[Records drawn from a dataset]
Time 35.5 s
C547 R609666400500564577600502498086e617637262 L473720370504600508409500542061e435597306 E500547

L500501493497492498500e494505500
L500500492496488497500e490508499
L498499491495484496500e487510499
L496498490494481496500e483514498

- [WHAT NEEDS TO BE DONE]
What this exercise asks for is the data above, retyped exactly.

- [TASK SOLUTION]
Time 35.5 s
C547 R609666400500564577600502498086e617637262 L473720370504600508409500542061e435597306 E500547

L500501493497492498500e494505500
L500500492496488497500e490508499
L498499491495484496500e487510499
L496498490494481496500e483514498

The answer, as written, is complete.